Since his papacy began in 2013, Pope Francis has spent a great deal of time fighting for social justice. Although the Catholic doctrine has very conservative views on subjects like birth control, homosexuality, and abortion, it also insists that people must care for the most vulnerable in our society, including the sick and the poor. As a religious leader, Pope Francis has focused more on such aspects of the faith, rather than on casting judgment for issues of sexual morality.The pope has also spoken out against inequalities created by excessive capitalism. About globalization, the pontiff remarked that it has helped many people rise from poverty but has also "damned many others to starve to death." Although global wealth is increasing, poverty is also on the rise.
On this subject, Pope Francis has also said, "Jesus tells us what the 'protocol' is, on which we will be judged. It is the one we read in chapter 25 of Matthew's Gospel: I was hungry, I was thirsty, I was in prison, I was sick, I was naked and you helped me, clothed me, visited me, took care of me. Whenever we do this to one of our brothers, we do this to Jesus. Caring for our neighbor; for those who are poor, who suffer in body and in soul, for those who are in need. This is the touchstone."
In general, Catholics believe in the virtue of social welfare, and many condemn the budget cuts proposed by Trump and GOP, which are particularly hard on the poor.
According to Pope Francis, fighting poverty has nothing to do with socialism or any other ideology. On the contrary, it is an important part of the Christian faith.
He said, "This concern for the poor is in the Gospel, it is within the tradition of the Church, it is not an invention of communism and it must not be turned into an ideology, as has sometimes happened before in the course of history."
In another quote, Pope Francis stated that if he were to read sermons from Church Fathers in the second and third century, he would be accused by some of spreading Marxist thought.
The pope has also made many statements on other social justice issues, including defending the rights of immigrants, the need to offer sanctuary to refugees, and to fight against racism and discrimination based on religious belief.
"You cannot be a Christian without living like a Christian," Pope Francis said.
The pontiff has also spoken out against so-called "fake news" and biased reporting, stating last year that "journalism based on gossip is akin to terrorism."
Pope Francis has helped spark a political movement on the religious left
For all his talk about social justice, Pope Francis' teachings have fallen on deaf ears in the Trump administration.
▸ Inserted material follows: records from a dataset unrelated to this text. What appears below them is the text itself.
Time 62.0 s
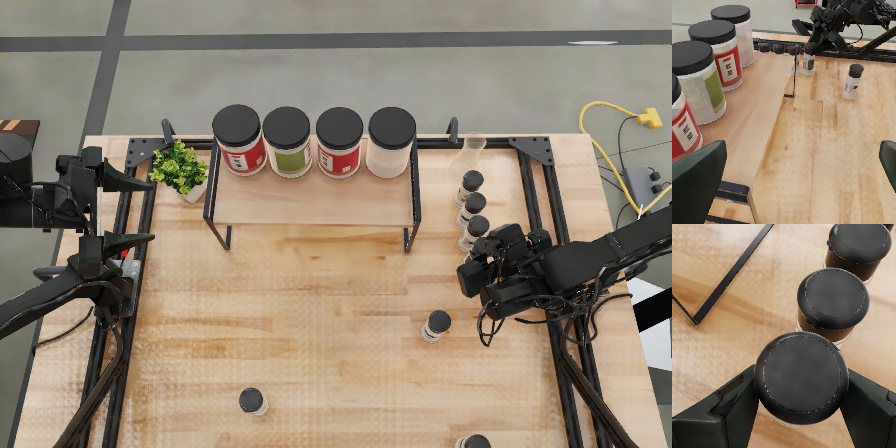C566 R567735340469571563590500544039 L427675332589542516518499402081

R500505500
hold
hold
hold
Much of Trump's policy is decidedly anti-immigration, and his Muslim ban has blocked many refugees, in some cases also those who had already been promised asylum.
The GOP's failed health reform bill would have hit the poor and elderly particularly hard, and Trump's budget proposal includes deeps cuts to social welfare programs, including many that offer services and food to needy seniors, women, and children.
Because of such policy, the religious left is growing as a political force in the United States.
In a Reuters article on March 27, Reverend Serene Jones, the president of New York's Union Theological Seminary, said, "The election of Trump has been a clarion call to progressives in the Protestant and Catholic churches in America to move out of a place of primarily professing progressive policies to really taking action."
Since Donald Trump became president, the seminary's monthly lectures on social justice have been at full capacity, drawing crowds three times the size they attracted before he became president.
Some of the religious left have been inspired by Pope Francis' fight for social justice, as mentioned earlier in this article.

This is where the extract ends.